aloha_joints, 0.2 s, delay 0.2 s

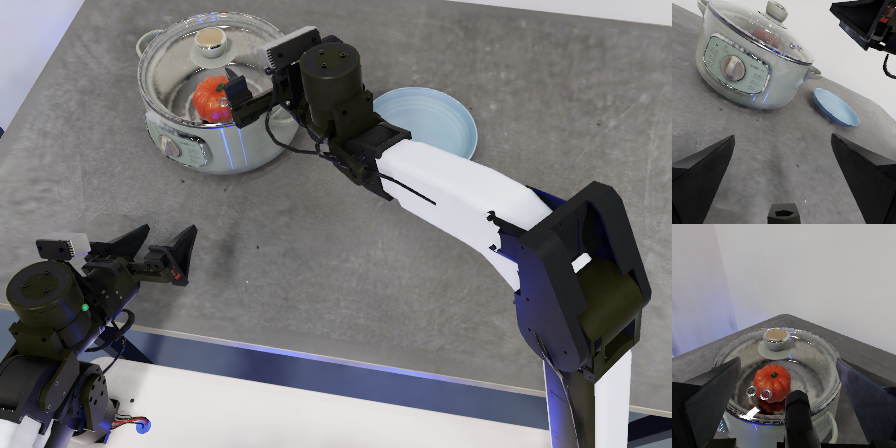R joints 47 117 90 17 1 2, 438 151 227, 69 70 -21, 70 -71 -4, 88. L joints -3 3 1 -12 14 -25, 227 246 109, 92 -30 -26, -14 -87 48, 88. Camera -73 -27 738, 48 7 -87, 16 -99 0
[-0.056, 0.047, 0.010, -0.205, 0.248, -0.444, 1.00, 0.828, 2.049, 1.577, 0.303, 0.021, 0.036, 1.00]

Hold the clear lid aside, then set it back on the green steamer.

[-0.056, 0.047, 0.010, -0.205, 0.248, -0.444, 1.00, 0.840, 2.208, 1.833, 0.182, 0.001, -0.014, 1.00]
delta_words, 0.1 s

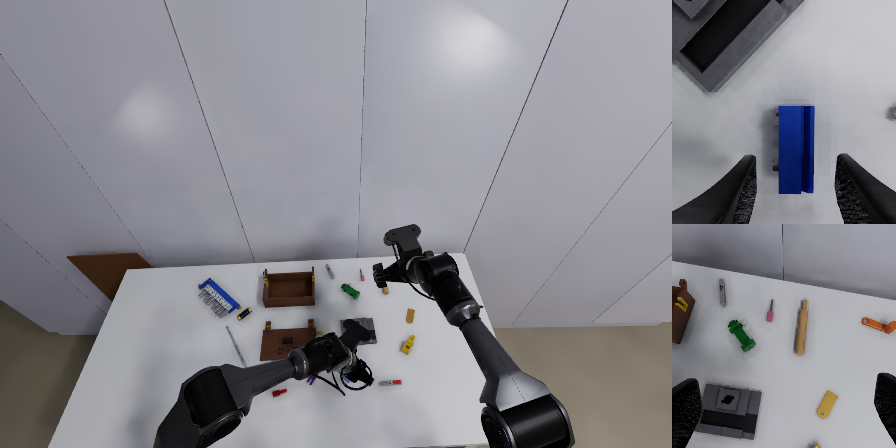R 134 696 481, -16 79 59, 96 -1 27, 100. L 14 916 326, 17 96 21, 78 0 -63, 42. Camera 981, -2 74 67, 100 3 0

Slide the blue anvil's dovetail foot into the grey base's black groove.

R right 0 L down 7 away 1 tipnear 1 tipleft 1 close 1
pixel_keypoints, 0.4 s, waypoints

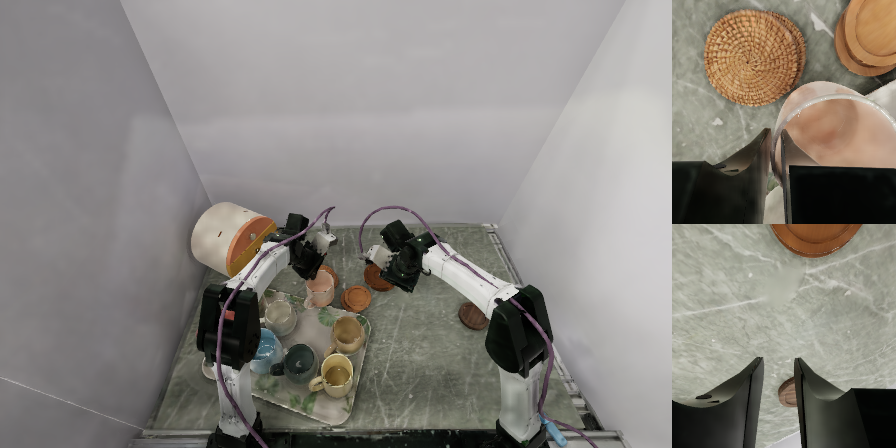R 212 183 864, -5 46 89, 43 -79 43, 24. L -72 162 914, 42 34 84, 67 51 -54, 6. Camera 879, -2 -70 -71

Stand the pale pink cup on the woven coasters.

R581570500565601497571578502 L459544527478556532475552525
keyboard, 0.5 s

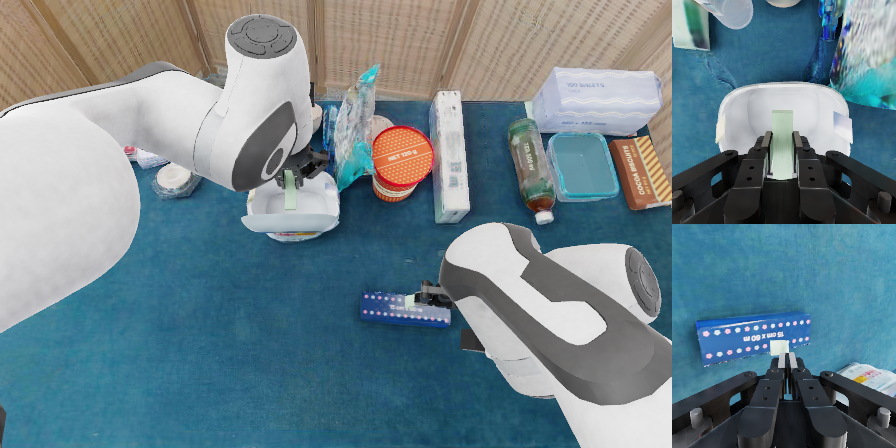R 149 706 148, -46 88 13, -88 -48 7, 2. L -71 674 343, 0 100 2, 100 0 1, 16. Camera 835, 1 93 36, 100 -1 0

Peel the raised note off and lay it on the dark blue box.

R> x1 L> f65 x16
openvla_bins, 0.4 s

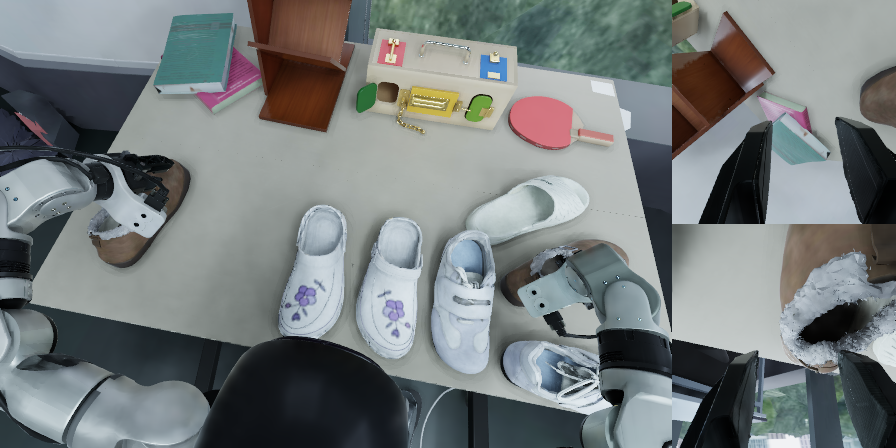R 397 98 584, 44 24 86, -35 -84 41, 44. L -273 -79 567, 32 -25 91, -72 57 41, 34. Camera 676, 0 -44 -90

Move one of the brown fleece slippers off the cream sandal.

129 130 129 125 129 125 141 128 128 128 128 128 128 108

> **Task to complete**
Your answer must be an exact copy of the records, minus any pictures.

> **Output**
aloha_joints, 0.2 s, delay 0.2 s

R joints 47 117 90 17 1 2, 438 151 227, 69 70 -21, 70 -71 -4, 88. L joints -3 3 1 -12 14 -25, 227 246 109, 92 -30 -26, -14 -87 48, 88. Camera -73 -27 738, 48 7 -87, 16 -99 0
[-0.056, 0.047, 0.010, -0.205, 0.248, -0.444, 1.00, 0.828, 2.049, 1.577, 0.303, 0.021, 0.036, 1.00]

Hold the clear lid aside, then set it back on the green steamer.

[-0.056, 0.047, 0.010, -0.205, 0.248, -0.444, 1.00, 0.840, 2.208, 1.833, 0.182, 0.001, -0.014, 1.00]
delta_words, 0.1 s

R 134 696 481, -16 79 59, 96 -1 27, 100. L 14 916 326, 17 96 21, 78 0 -63, 42. Camera 981, -2 74 67, 100 3 0

Slide the blue anvil's dovetail foot into the grey base's black groove.

R right 0 L down 7 away 1 tipnear 1 tipleft 1 close 1
pixel_keypoints, 0.4 s, waypoints

R 212 183 864, -5 46 89, 43 -79 43, 24. L -72 162 914, 42 34 84, 67 51 -54, 6. Camera 879, -2 -70 -71

Stand the pale pink cup on the woven coasters.

R581570500565601497571578502 L459544527478556532475552525
keyboard, 0.5 s

R 149 706 148, -46 88 13, -88 -48 7, 2. L -71 674 343, 0 100 2, 100 0 1, 16. Camera 835, 1 93 36, 100 -1 0

Peel the raised note off and lay it on the dark blue box.

R> x1 L> f65 x16
openvla_bins, 0.4 s

R 397 98 584, 44 24 86, -35 -84 41, 44. L -273 -79 567, 32 -25 91, -72 57 41, 34. Camera 676, 0 -44 -90

Move one of the brown fleece slippers off the cream sandal.

129 130 129 125 129 125 141 128 128 128 128 128 128 108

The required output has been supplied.